Nesse contexto, a apelada, ora, autora na origem, provocou o Judiciário por suposto empréstimo consignado fraudulento, isto é, aduz que desconhece tal tratativa e, consequentemente, vem sofrendo descontos em sua aposentadoria, tendo vista que é analfabeta.
Pois bem.
O Judiciário sempre se depara com demandas nas quais o consumidor está em notória situação de vulnerabilidade perante o fornecedor de produtos e/ou serviços.
Ademais, estamos diante a aplicabilidade do Código de Defesa do Consumidor – CDC, conforme vaticina a súmula nº 297 do Superior Tribunal de Justiça – STJ, verbis:
Súmula N. 297. O Código de Defesa do Consumidor é aplicável às instituições financeiras. (Precedentes: REsp 298.369 – RS (3ª T, 26.06.2003 – DJ 25.08.2003).
Compulsando os autos, verifica-se no ID 11472534, que o recorrente colacionou ao feito, extrato de empréstimo consignado válido, com todas as respectivas informações, o qual fora realizado em Terminal de Auto Atendimento- TAA e por isso não possui assinatura formal do Comprovante de Empréstimo, pois tais contratações são confirmadas mediante utilização de senha eletrônica, de uso pessoal e intransferível.
Em outro aspecto, depreende-se dos autos regularidades quanto as alegações do recorrente, uma vez que consta nos autos que o valor de R$ 6.472,98 fora creditado na conta de titularidade da autora, conforme verifica-se no extrato da conta bancária da apelada, juntado pelo Banco requerido no ID 11472534.
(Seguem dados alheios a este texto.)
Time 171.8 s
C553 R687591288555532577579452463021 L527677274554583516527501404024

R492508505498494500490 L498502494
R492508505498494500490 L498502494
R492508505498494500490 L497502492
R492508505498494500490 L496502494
Insta salientar, que no dia em que o valor oriundo da presente contratação fora disponibilizado, dia 02.06.2015, a apelada realizou o saque em Terminal de Auto-Atendimento.
Ora, acreditar que a parte autora nã o sabia dessa contratação é ir contra todo o conjunto probatório contidos nos autos, visto que a apelante somente sacou essa quantia, pois tinha consciência da realização do empréstimo que tinha contraído e que tinha esse valor disponível em sua conta.
Assim, resta evidenciado que, diferente do que entendeu o magistrado de piso, a apelada quis sim realizar o negócio jurídico em questão e se beneficiou do valor oriundo de tal contratação.
Contudo, nas contrarrazões ao recurso de apelação – ID 11472548, a recorrida, refuta as alegações do apelante, entretanto, não provou de forma contundente, que o contrato sub judice, não fora realizado entre as partes.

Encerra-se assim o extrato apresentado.